Earlier this year, Mojave Flea joined Ron Herman for a three-month pop-up that included high-end labels like Ulla Johnson and Dries Van Noten. “This is insane because when I was in middle school, I used to take the RTD bus to Melrose to go shopping to Fred Segal,” says Morelos. “People who started this whole concept decades ago now want to be a part of what I created. It’s just an amazing cycle of inspiration,” he says, referring to Segal’s shop.・We recognize the benefits of the in-shop format.
Morelos grew up in LA and moved to Seattle in the 90’s to work in the music business, eventually working at Rudy’s Barber Shop at the first Ace Hotel. “I fell in love with being surrounded by creative people and it affected the trajectory of my life,” he says of the experience.
He landed in New York City in 2001 to work at Bumble and Bumble, opened his own salon in Williamsburg, Brooklyn in 2002, and opened Scandinavian Grace in 2007, his first foray into retail. Did. One in Brooklyn and one in Phenicia in the Catskills.
When the recession hit, the Brooklyn store collapsed and burned, but the Phenicia location remained consistent.
“We’ve found that destination-based retail can thrive in any situation when people are there, weekends, vacations, day trips…it’s not grounded in reality,” he says.
After taking the flea market concept west in 2018, he fell in love with Palm Springs and moved to a desert community in the heat of July.
When the COVID-19 lockdown began in March 2020, he was producing pop-up markets on LA’s The Row Downtown and Culver City platforms, in addition to Ace in Palm Springs. After everything shut down, he first tried to start selling online.
“But my experience with Scandinavian Grace during the recession made me pivot to building a brick-and-mortar market. ‘” he says of the trend to focus on smaller markets, with the Hamptons, Aspen and other suburban neighborhoods becoming new retail destinations during the pandemic.
In October 2021, we added a 10,000-square-foot store in Yucca Valley near Joshua Tree, and earlier this year, we added a 5,000-square-foot Fog City Flea in the Ferry Building in San Francisco.

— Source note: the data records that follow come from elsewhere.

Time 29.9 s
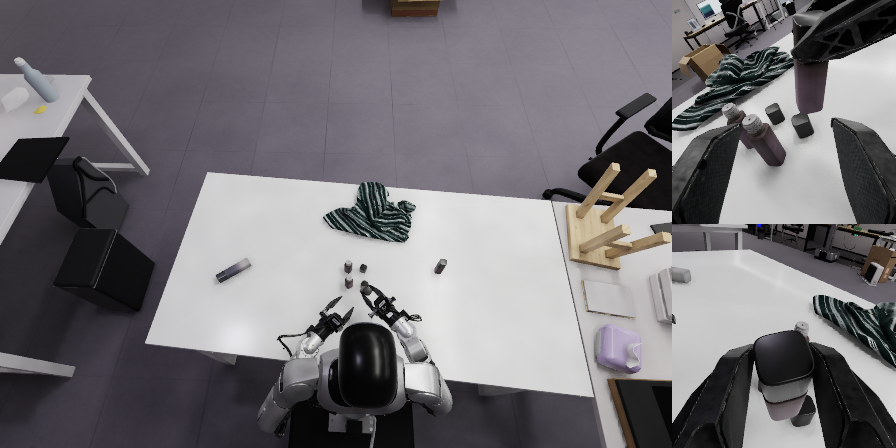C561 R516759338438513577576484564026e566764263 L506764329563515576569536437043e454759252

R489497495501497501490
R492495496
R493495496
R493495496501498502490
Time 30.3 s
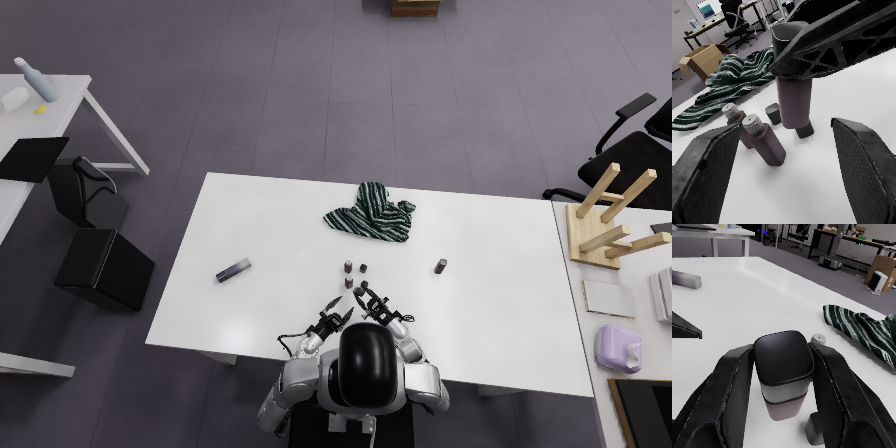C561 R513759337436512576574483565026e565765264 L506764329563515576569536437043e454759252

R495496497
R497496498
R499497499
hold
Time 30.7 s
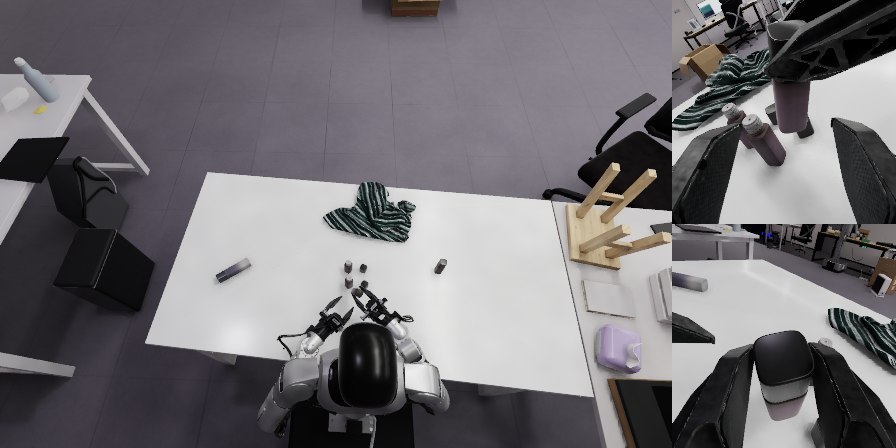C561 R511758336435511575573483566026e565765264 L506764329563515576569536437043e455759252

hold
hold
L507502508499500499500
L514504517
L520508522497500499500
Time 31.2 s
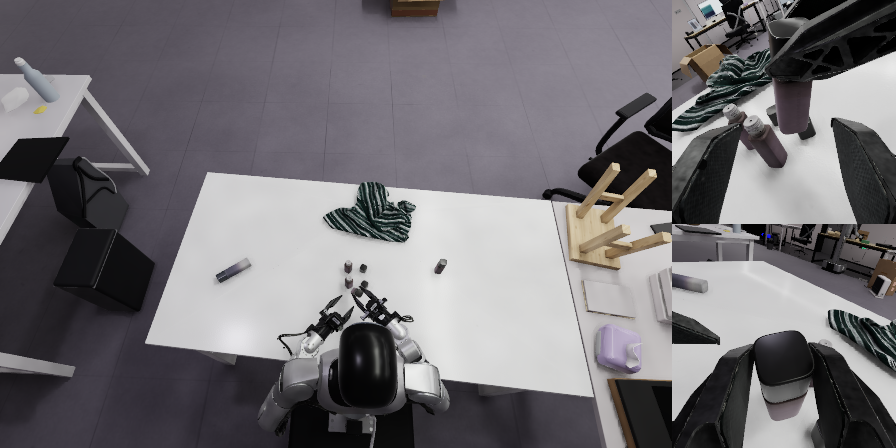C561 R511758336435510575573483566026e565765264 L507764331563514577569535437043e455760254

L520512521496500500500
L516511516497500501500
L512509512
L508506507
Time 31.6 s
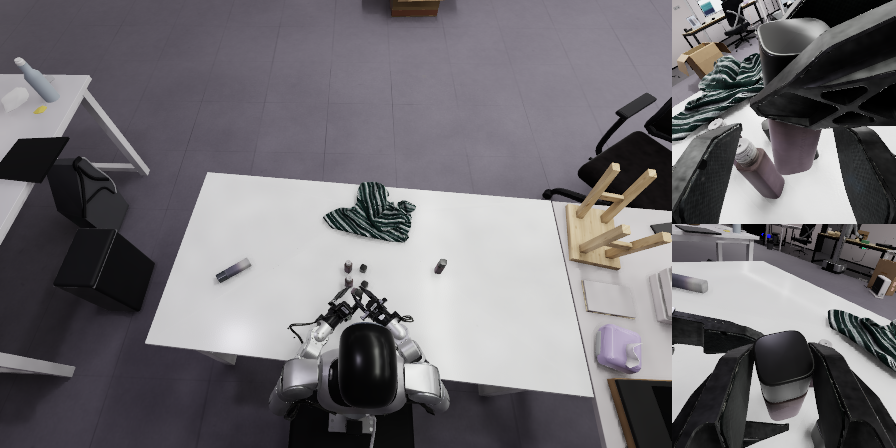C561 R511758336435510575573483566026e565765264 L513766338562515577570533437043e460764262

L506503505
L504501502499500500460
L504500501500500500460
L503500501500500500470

He still runs several roaming pop-up maker markets, including Southern Free, which tours Richmond, Virginia. Charlottesville, North Carolina and Chattanooga, Tennessee will launch him in November, while Evergreen Free will launch in Portland, Oregon for his holiday season. He sees them as proof-of-concept experiments for brick-and-mortar stores of the future.
“There is so much richness in every corner of this country. As someone who curates stores and markets, it is very inspiring to see the textures, aesthetics and technology of different regions. It doesn’t make sense in upstate New York,” Morelos says. “It makes me roll my eyes.”